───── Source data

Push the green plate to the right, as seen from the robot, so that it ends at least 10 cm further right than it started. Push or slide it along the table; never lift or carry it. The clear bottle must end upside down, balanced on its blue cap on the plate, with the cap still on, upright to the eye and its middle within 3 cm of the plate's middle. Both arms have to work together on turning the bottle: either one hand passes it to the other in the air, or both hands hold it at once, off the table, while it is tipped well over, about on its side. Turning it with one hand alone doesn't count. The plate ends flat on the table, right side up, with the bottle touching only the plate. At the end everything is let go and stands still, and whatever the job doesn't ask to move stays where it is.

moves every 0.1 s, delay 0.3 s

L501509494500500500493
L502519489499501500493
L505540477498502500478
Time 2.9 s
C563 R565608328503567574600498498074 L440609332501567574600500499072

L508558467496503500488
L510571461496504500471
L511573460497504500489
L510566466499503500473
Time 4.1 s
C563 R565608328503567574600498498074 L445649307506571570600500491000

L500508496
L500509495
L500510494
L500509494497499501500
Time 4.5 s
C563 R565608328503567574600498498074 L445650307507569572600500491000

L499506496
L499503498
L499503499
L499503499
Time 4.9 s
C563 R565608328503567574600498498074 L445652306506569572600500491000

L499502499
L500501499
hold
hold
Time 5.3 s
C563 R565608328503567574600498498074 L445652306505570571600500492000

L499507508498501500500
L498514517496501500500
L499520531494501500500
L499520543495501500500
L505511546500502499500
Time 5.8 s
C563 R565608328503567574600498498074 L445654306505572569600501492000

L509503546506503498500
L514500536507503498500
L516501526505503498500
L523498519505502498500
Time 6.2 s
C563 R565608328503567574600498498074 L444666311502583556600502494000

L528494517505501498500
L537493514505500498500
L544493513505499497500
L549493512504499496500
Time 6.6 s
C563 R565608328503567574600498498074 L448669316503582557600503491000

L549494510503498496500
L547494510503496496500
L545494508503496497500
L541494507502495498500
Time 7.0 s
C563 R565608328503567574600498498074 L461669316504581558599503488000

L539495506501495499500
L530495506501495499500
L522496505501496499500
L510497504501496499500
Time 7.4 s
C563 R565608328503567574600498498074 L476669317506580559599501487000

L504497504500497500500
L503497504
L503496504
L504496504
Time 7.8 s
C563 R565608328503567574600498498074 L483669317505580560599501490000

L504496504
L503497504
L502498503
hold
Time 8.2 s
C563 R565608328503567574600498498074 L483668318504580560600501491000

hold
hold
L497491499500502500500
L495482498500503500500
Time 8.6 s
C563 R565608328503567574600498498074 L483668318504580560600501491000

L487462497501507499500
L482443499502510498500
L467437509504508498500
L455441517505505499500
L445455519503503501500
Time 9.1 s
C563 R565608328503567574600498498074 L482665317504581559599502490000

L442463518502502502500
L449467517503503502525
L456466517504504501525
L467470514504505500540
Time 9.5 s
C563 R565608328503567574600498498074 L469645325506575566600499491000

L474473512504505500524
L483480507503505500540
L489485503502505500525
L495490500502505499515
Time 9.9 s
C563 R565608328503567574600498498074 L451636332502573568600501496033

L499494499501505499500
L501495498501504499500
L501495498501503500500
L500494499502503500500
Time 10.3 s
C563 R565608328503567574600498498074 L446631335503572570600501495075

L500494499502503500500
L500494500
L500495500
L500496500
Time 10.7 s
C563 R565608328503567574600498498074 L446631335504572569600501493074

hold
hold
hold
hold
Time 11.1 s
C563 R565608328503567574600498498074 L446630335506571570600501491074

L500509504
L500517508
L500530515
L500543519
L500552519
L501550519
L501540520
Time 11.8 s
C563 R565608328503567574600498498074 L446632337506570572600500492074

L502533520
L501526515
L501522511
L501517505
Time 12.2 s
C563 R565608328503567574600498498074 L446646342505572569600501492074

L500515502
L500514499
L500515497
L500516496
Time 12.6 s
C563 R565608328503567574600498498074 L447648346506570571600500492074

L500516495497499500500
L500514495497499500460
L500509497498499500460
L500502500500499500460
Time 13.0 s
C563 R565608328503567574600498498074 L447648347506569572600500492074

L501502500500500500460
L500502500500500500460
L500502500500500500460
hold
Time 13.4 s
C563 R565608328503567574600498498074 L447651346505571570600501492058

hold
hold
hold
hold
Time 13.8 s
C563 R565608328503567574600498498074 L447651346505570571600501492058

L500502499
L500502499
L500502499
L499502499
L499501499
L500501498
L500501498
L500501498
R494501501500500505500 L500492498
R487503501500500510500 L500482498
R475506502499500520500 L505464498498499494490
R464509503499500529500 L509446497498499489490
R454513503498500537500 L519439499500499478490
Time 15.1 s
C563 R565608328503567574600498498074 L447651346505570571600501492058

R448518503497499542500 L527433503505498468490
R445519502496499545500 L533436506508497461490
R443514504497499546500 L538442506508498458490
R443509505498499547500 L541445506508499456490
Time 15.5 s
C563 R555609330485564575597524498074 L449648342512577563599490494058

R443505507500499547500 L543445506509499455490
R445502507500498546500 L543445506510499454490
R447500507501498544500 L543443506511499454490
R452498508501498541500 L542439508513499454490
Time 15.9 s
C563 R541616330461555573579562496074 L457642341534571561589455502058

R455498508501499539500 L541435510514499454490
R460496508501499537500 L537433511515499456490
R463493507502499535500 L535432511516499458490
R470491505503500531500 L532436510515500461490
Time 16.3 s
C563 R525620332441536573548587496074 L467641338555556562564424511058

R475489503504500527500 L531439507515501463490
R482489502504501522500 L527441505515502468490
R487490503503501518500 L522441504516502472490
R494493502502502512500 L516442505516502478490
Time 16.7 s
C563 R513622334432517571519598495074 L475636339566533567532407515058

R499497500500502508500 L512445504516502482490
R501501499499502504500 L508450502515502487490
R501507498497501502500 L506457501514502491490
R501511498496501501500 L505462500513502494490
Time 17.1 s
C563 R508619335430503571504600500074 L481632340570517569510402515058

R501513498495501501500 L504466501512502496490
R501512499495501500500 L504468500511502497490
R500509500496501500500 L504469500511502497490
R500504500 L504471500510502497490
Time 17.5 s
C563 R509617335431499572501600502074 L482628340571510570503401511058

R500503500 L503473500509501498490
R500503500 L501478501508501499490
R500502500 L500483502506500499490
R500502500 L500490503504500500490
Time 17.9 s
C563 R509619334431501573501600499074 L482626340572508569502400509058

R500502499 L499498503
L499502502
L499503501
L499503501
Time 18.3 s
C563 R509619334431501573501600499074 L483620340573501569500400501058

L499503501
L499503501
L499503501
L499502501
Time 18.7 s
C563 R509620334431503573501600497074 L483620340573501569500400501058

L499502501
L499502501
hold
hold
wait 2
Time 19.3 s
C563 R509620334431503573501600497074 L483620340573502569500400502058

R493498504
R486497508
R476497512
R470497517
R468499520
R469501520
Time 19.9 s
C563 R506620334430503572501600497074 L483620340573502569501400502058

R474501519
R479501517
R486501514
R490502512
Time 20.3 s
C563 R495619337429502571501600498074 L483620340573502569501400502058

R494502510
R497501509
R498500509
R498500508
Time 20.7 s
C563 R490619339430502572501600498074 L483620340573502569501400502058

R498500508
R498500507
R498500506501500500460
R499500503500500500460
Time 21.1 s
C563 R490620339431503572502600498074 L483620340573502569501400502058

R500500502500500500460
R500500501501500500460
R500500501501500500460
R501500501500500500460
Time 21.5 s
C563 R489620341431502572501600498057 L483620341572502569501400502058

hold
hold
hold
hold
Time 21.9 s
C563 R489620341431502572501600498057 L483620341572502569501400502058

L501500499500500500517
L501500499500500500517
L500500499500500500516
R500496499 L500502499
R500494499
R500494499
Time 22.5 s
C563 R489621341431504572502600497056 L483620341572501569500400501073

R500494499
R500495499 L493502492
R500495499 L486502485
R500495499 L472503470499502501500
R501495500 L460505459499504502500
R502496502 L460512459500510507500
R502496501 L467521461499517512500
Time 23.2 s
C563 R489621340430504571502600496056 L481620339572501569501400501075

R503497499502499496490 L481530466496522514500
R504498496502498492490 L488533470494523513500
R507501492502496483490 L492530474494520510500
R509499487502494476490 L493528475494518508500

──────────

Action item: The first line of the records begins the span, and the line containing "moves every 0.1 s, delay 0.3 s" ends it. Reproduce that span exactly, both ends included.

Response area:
Push the green plate to the right, as seen from the robot, so that it ends at least 10 cm further right than it started. Push or slide it along the table; never lift or carry it. The clear bottle must end upside down, balanced on its blue cap on the plate, with the cap still on, upright to the eye and its middle within 3 cm of the plate's middle. Both arms have to work together on turning the bottle: either one hand passes it to the other in the air, or both hands hold it at once, off the table, while it is tipped well over, about on its side. Turning it with one hand alone doesn't count. The plate ends flat on the table, right side up, with the bottle touching only the plate. At the end everything is let go and stands still, and whatever the job doesn't ask to move stays where it is.

moves every 0.1 s, delay 0.3 s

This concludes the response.